[Spambayes] RE: Yahoo's "domain keys" and spam

Fri Dec 12 16:12:51 EST 2003

> From: Robert K. Coe

> Where is it written that SpamBayes would "add a token 
> verifying the presence of a domain key entry in the header"? 

It's not, although the current SpamBayes header tokenizer would detect
this header and add the same token no matter what the actual validity of
the signature was.
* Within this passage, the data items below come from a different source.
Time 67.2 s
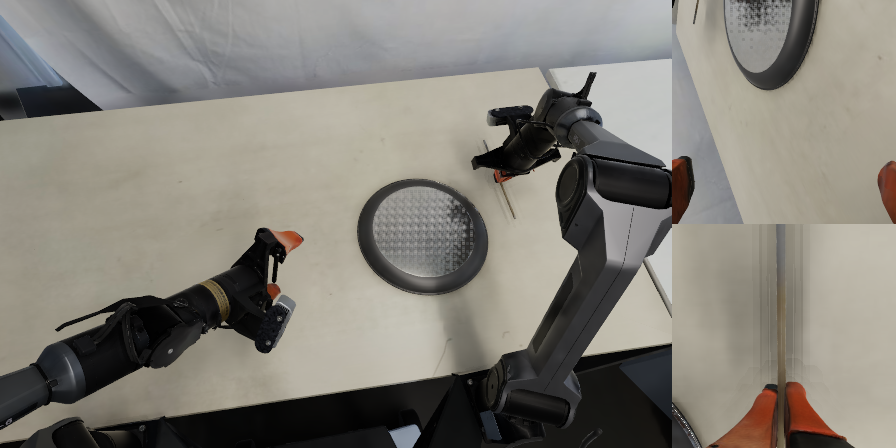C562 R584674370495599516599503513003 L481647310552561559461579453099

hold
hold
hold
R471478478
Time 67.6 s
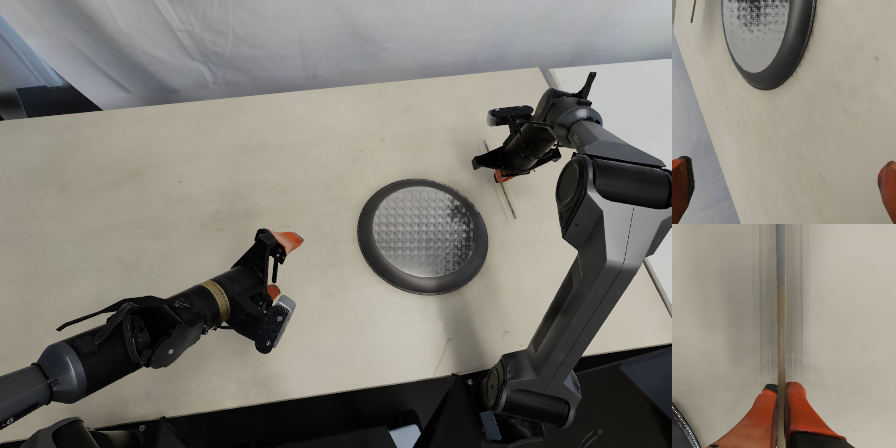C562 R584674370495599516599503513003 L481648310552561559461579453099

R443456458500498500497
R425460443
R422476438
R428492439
It would look something like "X-Yahoo-Domain-Sig:
skip:20".

> Doing so would seem to be self-defeating if credible 
> forgeries of domain keys become widespread 

*Credible* forgeries will not be widespread, since you need the
organization's private key to generate the domain signature. However,
unless the logic to actually perform the crypto and verify the signature
is added to SpamBayes, all SB will see is a header token with a bunch of
random hex characters. That is, only the *presence* of a domain
signature would be detected, not whether or not it is actually valid.

> marginally helpful otherwise (since the "I know it when I see 
> it" model of spam detection works very well for humans and 
> fairly well for Bayesian filters without this additional 
> complication).

A validated domain key signature would tell you with certainty whether
or not a mail message that claims to be from a domain is actually from
an SMTP server controlled by the same people who control the domain's
DNS. My intuition tells me this is a very strong bit of evidence that
would be very useful to the classifier. Of course, that will have to be
tested before the feature would be added to the production code.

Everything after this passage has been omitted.